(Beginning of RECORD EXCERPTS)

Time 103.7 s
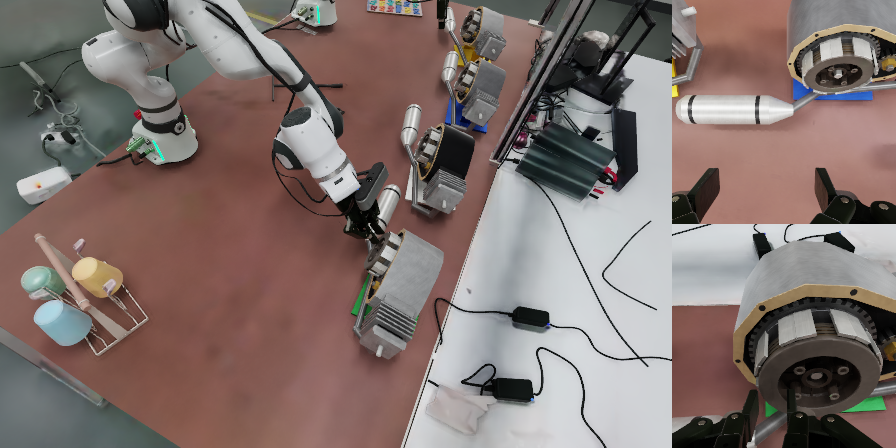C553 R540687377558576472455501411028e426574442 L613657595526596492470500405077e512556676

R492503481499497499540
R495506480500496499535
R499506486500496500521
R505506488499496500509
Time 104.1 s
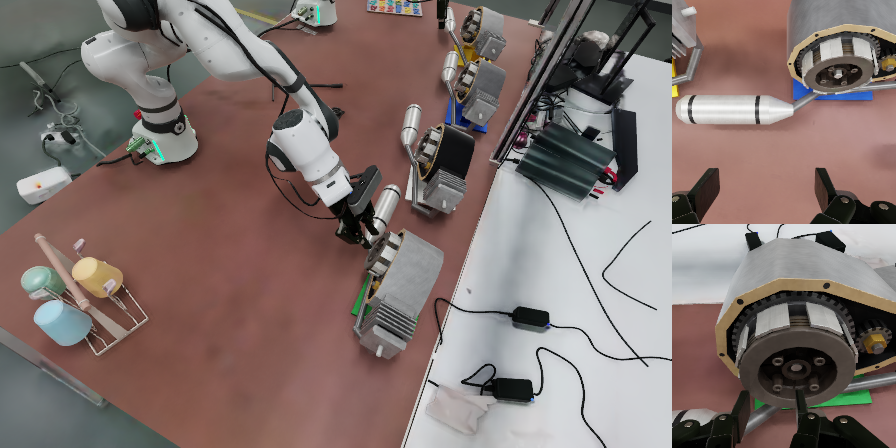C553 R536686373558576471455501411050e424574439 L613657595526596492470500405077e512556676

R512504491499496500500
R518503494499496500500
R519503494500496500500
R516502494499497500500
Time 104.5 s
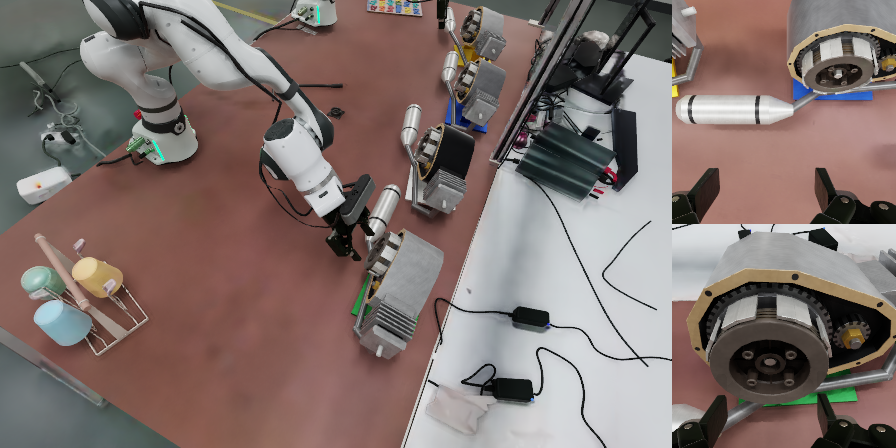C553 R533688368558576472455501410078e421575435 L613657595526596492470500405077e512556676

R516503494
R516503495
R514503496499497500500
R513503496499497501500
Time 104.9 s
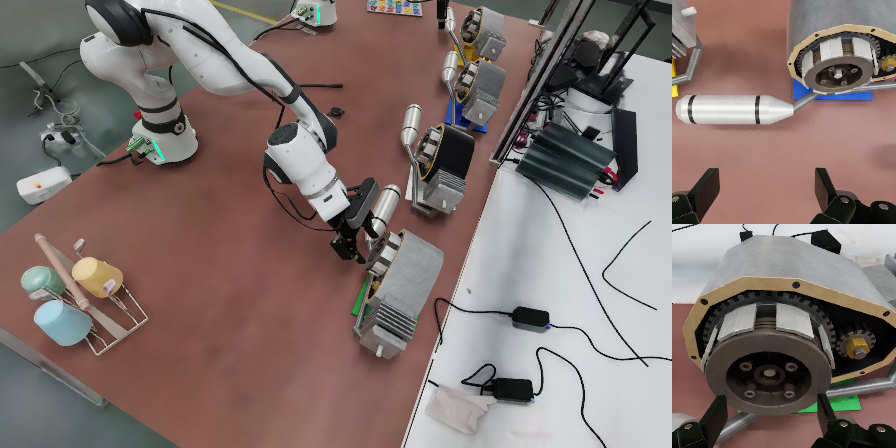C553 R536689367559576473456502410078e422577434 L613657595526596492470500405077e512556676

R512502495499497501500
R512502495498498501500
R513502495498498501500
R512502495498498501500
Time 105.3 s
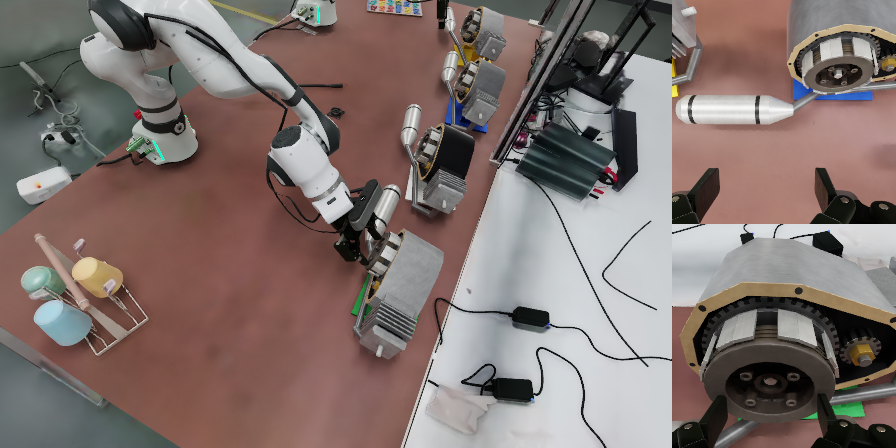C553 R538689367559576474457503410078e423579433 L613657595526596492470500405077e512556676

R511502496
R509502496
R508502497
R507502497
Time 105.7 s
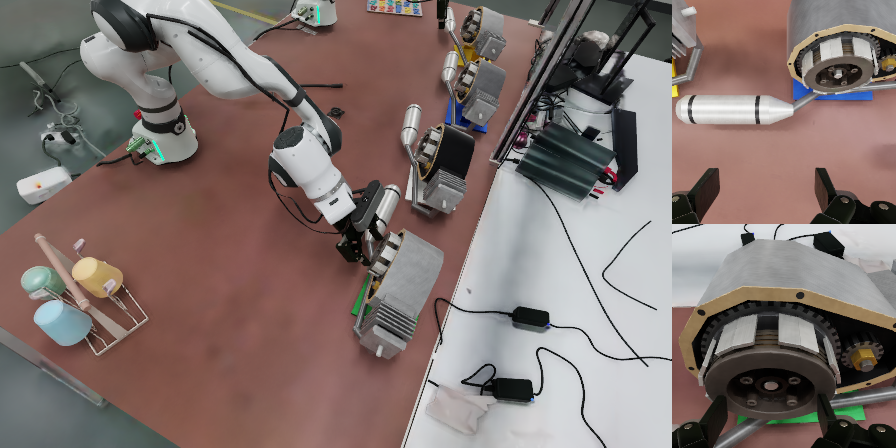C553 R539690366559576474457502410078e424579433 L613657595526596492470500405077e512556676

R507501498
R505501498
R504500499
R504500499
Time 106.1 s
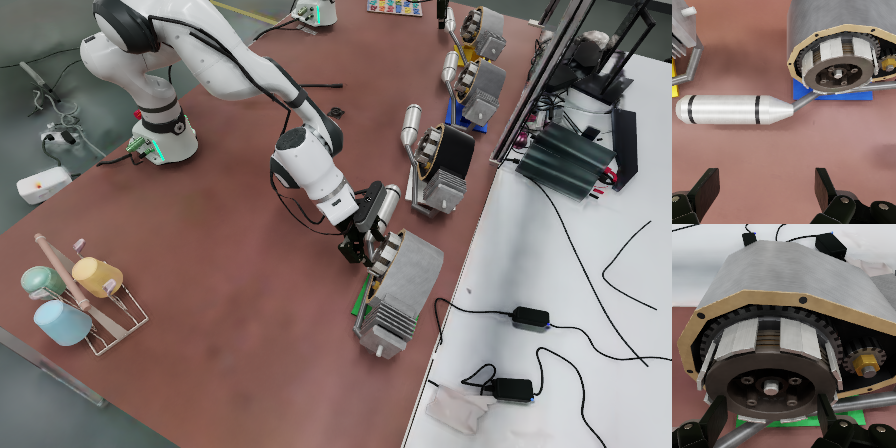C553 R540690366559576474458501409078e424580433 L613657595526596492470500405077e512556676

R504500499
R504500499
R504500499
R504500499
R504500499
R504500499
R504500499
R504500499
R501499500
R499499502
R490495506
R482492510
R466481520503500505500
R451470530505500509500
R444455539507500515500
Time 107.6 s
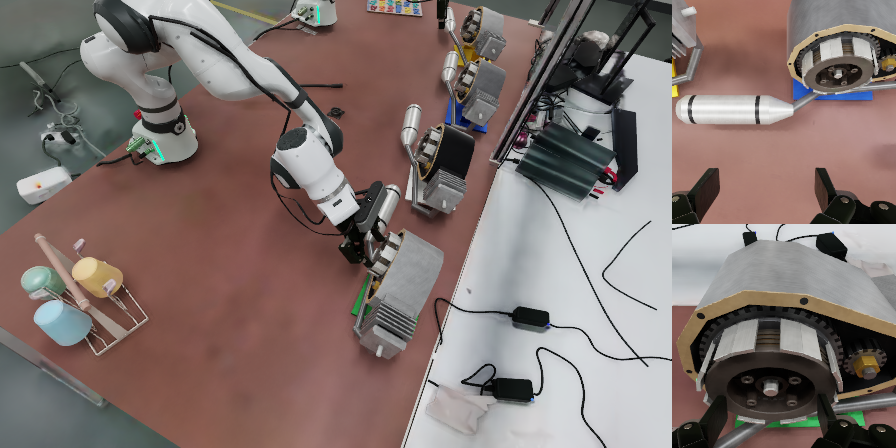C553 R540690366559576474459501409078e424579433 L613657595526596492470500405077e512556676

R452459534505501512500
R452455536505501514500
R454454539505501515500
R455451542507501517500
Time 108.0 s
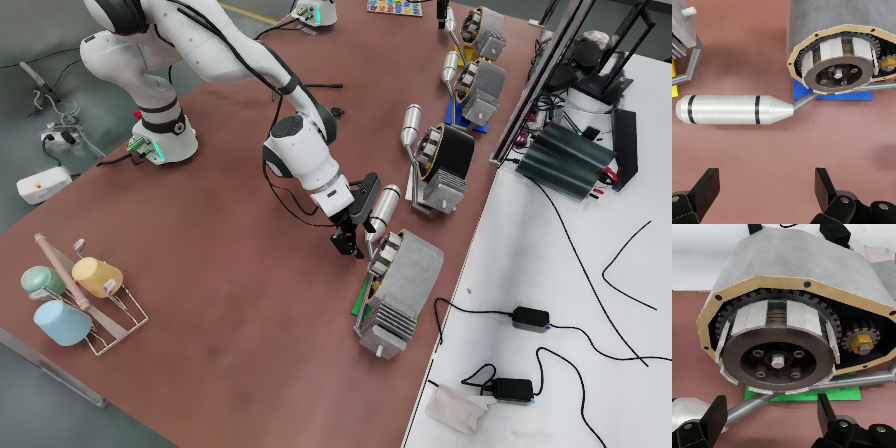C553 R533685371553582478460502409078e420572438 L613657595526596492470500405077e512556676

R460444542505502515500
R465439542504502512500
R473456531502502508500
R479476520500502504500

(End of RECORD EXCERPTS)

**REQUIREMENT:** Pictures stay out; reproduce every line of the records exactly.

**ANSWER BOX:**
Time 103.7 s
C553 R540687377558576472455501411028e426574442 L613657595526596492470500405077e512556676

R492503481499497499540
R495506480500496499535
R499506486500496500521
R505506488499496500509
Time 104.1 s
C553 R536686373558576471455501411050e424574439 L613657595526596492470500405077e512556676

R512504491499496500500
R518503494499496500500
R519503494500496500500
R516502494499497500500
Time 104.5 s
C553 R533688368558576472455501410078e421575435 L613657595526596492470500405077e512556676

R516503494
R516503495
R514503496499497500500
R513503496499497501500
Time 104.9 s
C553 R536689367559576473456502410078e422577434 L613657595526596492470500405077e512556676

R512502495499497501500
R512502495498498501500
R513502495498498501500
R512502495498498501500
Time 105.3 s
C553 R538689367559576474457503410078e423579433 L613657595526596492470500405077e512556676

R511502496
R509502496
R508502497
R507502497
Time 105.7 s
C553 R539690366559576474457502410078e424579433 L613657595526596492470500405077e512556676

R507501498
R505501498
R504500499
R504500499
Time 106.1 s
C553 R540690366559576474458501409078e424580433 L613657595526596492470500405077e512556676

R504500499
R504500499
R504500499
R504500499
R504500499
R504500499
R504500499
R504500499
R501499500
R499499502
R490495506
R482492510
R466481520503500505500
R451470530505500509500
R444455539507500515500
Time 107.6 s
C553 R540690366559576474459501409078e424579433 L613657595526596492470500405077e512556676

R452459534505501512500
R452455536505501514500
R454454539505501515500
R455451542507501517500
Time 108.0 s
C553 R533685371553582478460502409078e420572438 L613657595526596492470500405077e512556676

R460444542505502515500
R465439542504502512500
R473456531502502508500
R479476520500502504500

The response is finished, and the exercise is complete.